The use of the ink applicator may also increase the number of options available to printers with respect to choice of inks, since consistency of ink quality can be reasonably assured with the absence of exposure of the ink to the air. Faster drying inks, cheaper inks and conceivably dilatant inks may possibly be used in some applications.
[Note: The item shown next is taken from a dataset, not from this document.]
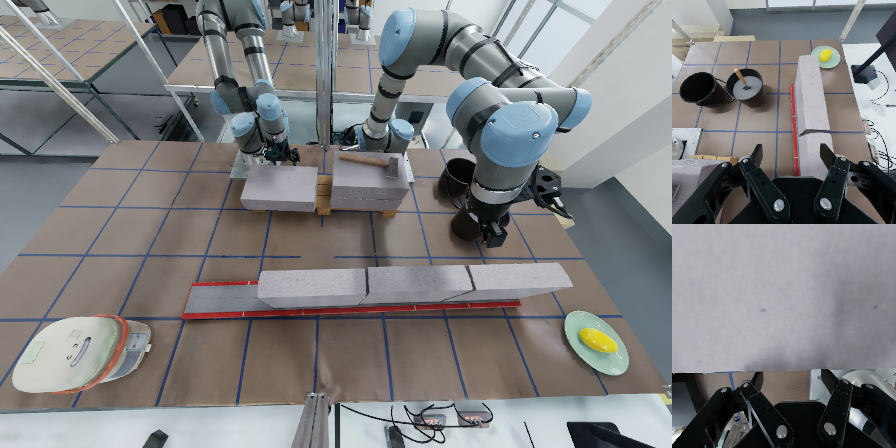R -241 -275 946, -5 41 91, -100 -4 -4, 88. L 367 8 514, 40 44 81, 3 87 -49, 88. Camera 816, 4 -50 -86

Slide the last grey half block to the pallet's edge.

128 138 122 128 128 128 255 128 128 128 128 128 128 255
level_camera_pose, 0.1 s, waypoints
The relative absence of ink exposure to the atmosphere also implies that very little evaporation of solvents will occur, thereby improving the working environment of operating personnel.

A preferred embodiment of the invention will now be described with reference to the accompanying drawings.

SUMMARY OF THE DRAWINGS

FIG. 1 is a schematic diagram showing an end view of an intaglio cylindrical printing press wherein the nozzle portion of a preferred embodiment of the ink applicator according to the present invention is shown schematically in section.

FIG. 2 is a schematic end view of an intaglio printing press showing schematically in section a preferred embodiment of the ink applicator according to the invention.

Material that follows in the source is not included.